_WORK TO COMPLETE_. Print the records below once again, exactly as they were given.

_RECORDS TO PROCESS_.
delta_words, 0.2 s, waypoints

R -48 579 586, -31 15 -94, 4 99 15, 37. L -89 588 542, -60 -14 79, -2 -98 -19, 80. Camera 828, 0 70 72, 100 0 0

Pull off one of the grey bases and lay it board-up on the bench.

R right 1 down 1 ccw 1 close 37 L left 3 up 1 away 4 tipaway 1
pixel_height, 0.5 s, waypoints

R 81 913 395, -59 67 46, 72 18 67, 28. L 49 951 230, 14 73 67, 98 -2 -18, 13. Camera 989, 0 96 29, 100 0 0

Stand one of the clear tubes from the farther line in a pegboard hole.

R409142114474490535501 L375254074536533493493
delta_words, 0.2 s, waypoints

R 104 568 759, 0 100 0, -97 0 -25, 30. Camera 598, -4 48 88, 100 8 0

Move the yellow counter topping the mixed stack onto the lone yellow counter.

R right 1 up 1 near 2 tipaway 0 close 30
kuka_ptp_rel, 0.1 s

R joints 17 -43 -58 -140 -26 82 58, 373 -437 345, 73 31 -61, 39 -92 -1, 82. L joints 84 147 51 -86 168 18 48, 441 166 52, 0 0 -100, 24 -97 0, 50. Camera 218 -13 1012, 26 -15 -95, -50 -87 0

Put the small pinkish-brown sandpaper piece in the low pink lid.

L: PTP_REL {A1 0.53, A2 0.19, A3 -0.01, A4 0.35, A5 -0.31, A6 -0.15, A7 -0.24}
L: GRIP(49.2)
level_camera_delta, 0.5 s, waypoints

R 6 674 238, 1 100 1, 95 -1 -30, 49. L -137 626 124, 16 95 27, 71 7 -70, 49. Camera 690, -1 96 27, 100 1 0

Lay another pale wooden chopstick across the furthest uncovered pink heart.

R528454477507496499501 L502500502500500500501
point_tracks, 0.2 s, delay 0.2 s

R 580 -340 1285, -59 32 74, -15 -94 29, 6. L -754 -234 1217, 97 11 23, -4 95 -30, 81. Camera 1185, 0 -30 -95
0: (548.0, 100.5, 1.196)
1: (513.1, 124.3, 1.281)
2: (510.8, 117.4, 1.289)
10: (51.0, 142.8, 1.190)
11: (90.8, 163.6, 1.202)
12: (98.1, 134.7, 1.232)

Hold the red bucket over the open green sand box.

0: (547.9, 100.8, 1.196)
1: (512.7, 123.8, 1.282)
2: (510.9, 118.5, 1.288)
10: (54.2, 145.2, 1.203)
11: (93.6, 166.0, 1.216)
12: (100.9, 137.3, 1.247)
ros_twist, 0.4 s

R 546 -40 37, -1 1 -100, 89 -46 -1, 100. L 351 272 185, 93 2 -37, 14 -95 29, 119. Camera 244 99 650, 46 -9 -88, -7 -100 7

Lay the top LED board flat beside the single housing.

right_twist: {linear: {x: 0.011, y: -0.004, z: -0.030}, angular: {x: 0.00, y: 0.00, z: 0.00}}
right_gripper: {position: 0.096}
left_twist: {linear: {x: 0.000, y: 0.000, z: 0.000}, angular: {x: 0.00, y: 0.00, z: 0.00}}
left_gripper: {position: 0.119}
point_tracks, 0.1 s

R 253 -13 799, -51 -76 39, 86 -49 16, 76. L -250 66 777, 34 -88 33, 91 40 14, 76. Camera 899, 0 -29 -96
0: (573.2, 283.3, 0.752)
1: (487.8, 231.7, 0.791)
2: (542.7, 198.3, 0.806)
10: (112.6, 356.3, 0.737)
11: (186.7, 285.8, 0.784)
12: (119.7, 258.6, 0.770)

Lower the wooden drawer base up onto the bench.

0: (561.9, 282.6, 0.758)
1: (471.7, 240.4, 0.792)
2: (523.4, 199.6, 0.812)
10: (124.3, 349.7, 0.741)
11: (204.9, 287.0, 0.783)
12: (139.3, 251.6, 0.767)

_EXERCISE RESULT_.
delta_words, 0.2 s, waypoints

R -48 579 586, -31 15 -94, 4 99 15, 37. L -89 588 542, -60 -14 79, -2 -98 -19, 80. Camera 828, 0 70 72, 100 0 0

Pull off one of the grey bases and lay it board-up on the bench.

R right 1 down 1 ccw 1 close 37 L left 3 up 1 away 4 tipaway 1
pixel_height, 0.5 s, waypoints

R 81 913 395, -59 67 46, 72 18 67, 28. L 49 951 230, 14 73 67, 98 -2 -18, 13. Camera 989, 0 96 29, 100 0 0

Stand one of the clear tubes from the farther line in a pegboard hole.

R409142114474490535501 L375254074536533493493
delta_words, 0.2 s, waypoints

R 104 568 759, 0 100 0, -97 0 -25, 30. Camera 598, -4 48 88, 100 8 0

Move the yellow counter topping the mixed stack onto the lone yellow counter.

R right 1 up 1 near 2 tipaway 0 close 30
kuka_ptp_rel, 0.1 s

R joints 17 -43 -58 -140 -26 82 58, 373 -437 345, 73 31 -61, 39 -92 -1, 82. L joints 84 147 51 -86 168 18 48, 441 166 52, 0 0 -100, 24 -97 0, 50. Camera 218 -13 1012, 26 -15 -95, -50 -87 0

Put the small pinkish-brown sandpaper piece in the low pink lid.

L: PTP_REL {A1 0.53, A2 0.19, A3 -0.01, A4 0.35, A5 -0.31, A6 -0.15, A7 -0.24}
L: GRIP(49.2)
level_camera_delta, 0.5 s, waypoints

R 6 674 238, 1 100 1, 95 -1 -30, 49. L -137 626 124, 16 95 27, 71 7 -70, 49. Camera 690, -1 96 27, 100 1 0

Lay another pale wooden chopstick across the furthest uncovered pink heart.

R528454477507496499501 L502500502500500500501
point_tracks, 0.2 s, delay 0.2 s

R 580 -340 1285, -59 32 74, -15 -94 29, 6. L -754 -234 1217, 97 11 23, -4 95 -30, 81. Camera 1185, 0 -30 -95
0: (548.0, 100.5, 1.196)
1: (513.1, 124.3, 1.281)
2: (510.8, 117.4, 1.289)
10: (51.0, 142.8, 1.190)
11: (90.8, 163.6, 1.202)
12: (98.1, 134.7, 1.232)

Hold the red bucket over the open green sand box.

0: (547.9, 100.8, 1.196)
1: (512.7, 123.8, 1.282)
2: (510.9, 118.5, 1.288)
10: (54.2, 145.2, 1.203)
11: (93.6, 166.0, 1.216)
12: (100.9, 137.3, 1.247)
ros_twist, 0.4 s

R 546 -40 37, -1 1 -100, 89 -46 -1, 100. L 351 272 185, 93 2 -37, 14 -95 29, 119. Camera 244 99 650, 46 -9 -88, -7 -100 7

Lay the top LED board flat beside the single housing.

right_twist: {linear: {x: 0.011, y: -0.004, z: -0.030}, angular: {x: 0.00, y: 0.00, z: 0.00}}
right_gripper: {position: 0.096}
left_twist: {linear: {x: 0.000, y: 0.000, z: 0.000}, angular: {x: 0.00, y: 0.00, z: 0.00}}
left_gripper: {position: 0.119}
point_tracks, 0.1 s

R 253 -13 799, -51 -76 39, 86 -49 16, 76. L -250 66 777, 34 -88 33, 91 40 14, 76. Camera 899, 0 -29 -96
0: (573.2, 283.3, 0.752)
1: (487.8, 231.7, 0.791)
2: (542.7, 198.3, 0.806)
10: (112.6, 356.3, 0.737)
11: (186.7, 285.8, 0.784)
12: (119.7, 258.6, 0.770)

Lower the wooden drawer base up onto the bench.

0: (561.9, 282.6, 0.758)
1: (471.7, 240.4, 0.792)
2: (523.4, 199.6, 0.812)
10: (124.3, 349.7, 0.741)
11: (204.9, 287.0, 0.783)
12: (139.3, 251.6, 0.767)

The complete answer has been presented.